A public school with an opportunity gap is not a good school. Period.
What we do and what our institutions do matters. If we do not change our institutions to reflect our expressed attitude, our attitudes will change to reflect our institutions.
-John A. Powell
Seattle has the fifth-worst opportunity gap in the nation.
I’ve mentioned that several times on this blog, but it’s still startling to really consider what it means.
In the entire United States, only four cities are doing a more discriminatory job than Seattle of schooling their kids. Only four cities are more oppressive than Seattle in their public education.
My kids are not white. Finding a good school, then, is about much more than just academics. It’s about navigating a minefield, knowing that we're dealing with an institution that systematically discriminates against kids like mine. We are forced to try to sleuth out pockets of safety within it.
But how? How do you figure out if the individual teachers and administrators at individual schools within the system will see my child as fully human? What are their biases? What are their discipline rates? Which kids are getting access to the most advanced classes and rigorous coursework?
It is a pressing need for my family to know about segregation and access within my kid’s school. I don’t just want to know about teacher biases, about discipline rates and opportunity gaps — it is so vitally important that it can cancel out everything else. If a school is teaching its white students really well and failing its students of color, that school’s overall “good” rating really means nothing to me. It might not apply to my child.
Parents of white kids have a similar investigative responsibility, I would argue, unless they want to put their children in the uncomfortable position of benefiting from a rigged system at the expense of their classmates.
Here’s what I mean: let’s say I’m a parent of a white student just looking for a “good,” academically rigorous elementary school for my kid. I might see the good rating of School A and choose it over the poorly rated School B, even though School A’s walls contain a big opportunity gap between white students and students of color. I probably have no way of knowing this is true, and I might play an accidentally active role in a discriminatory system by sending my white student into a segregated school environment.
But again, how is a parent to know any of this if we aren’t sharing vitally honest, nuanced information about our schools? If we want people to do things differently, to make the decisions that might lead to changed institutions, then we need to provide them with enough information to allow them to reach new conclusions.
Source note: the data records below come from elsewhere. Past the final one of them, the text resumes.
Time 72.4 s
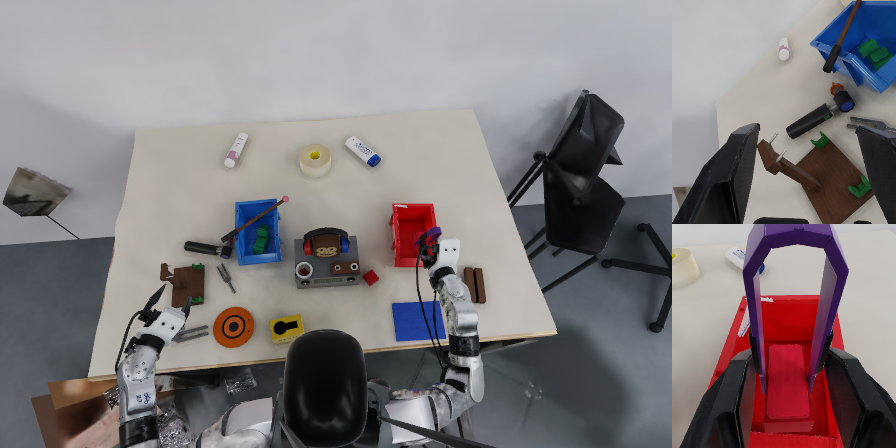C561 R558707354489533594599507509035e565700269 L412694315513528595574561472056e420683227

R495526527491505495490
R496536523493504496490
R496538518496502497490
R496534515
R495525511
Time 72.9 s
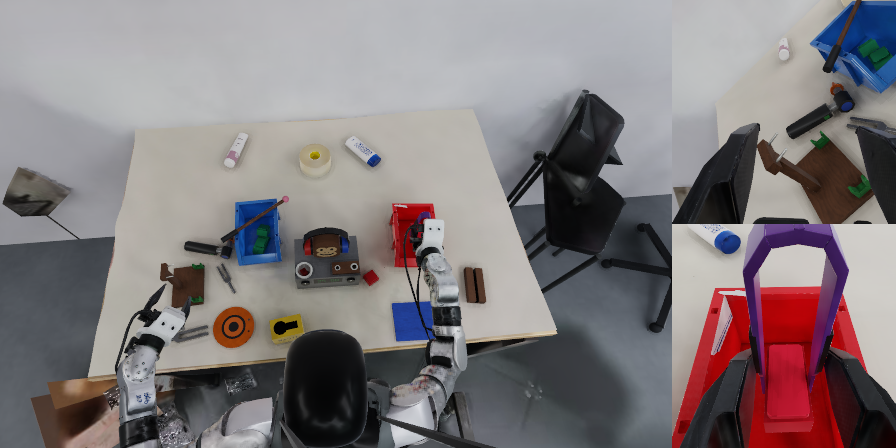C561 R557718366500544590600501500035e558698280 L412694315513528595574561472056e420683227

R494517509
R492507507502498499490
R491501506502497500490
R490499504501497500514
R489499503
The racial and social disparities in our schools are undermining the education of every student regardless of race. Unless our public school system reflects a total intolerance for discrimination and disproportionate outcomes, the racial and income-based disparities for our students will continue. We need to rethink what makes a “good” school.
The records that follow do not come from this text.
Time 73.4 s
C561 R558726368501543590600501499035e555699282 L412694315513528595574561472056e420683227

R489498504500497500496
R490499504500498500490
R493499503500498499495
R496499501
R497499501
A hitter who destroys right-handed pitching isn’t a “good” hitter unless he can hit lefties, too. If he can’t, he’s just a good hitter in certain situations, against certain pitchers. At best, he’s “good” with an asterisk.
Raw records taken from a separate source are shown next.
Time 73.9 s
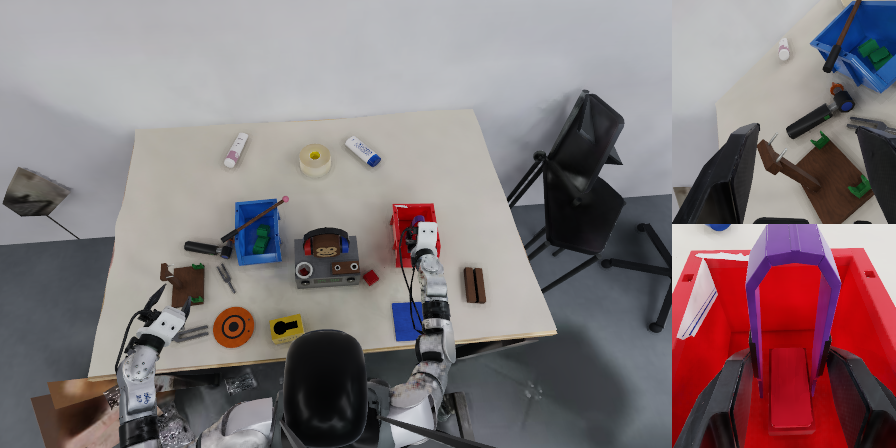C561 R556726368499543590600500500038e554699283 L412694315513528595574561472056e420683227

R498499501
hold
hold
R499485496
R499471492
A school that is really successful teaching white students isn’t “good” unless it is teaching its students of color just as well. Otherwise, it’s a good academic school for a select group of students, a bad school overall for many other groups, and a bad school for the social-emotional development of all students.
As Powell said, “what we do matters.” And what we do will determine what our institutions do.
In considering our schools, then, we need to remember that a failure of equity overwhelms any other positive factors. A school with an opportunity gap is not a good school. Period.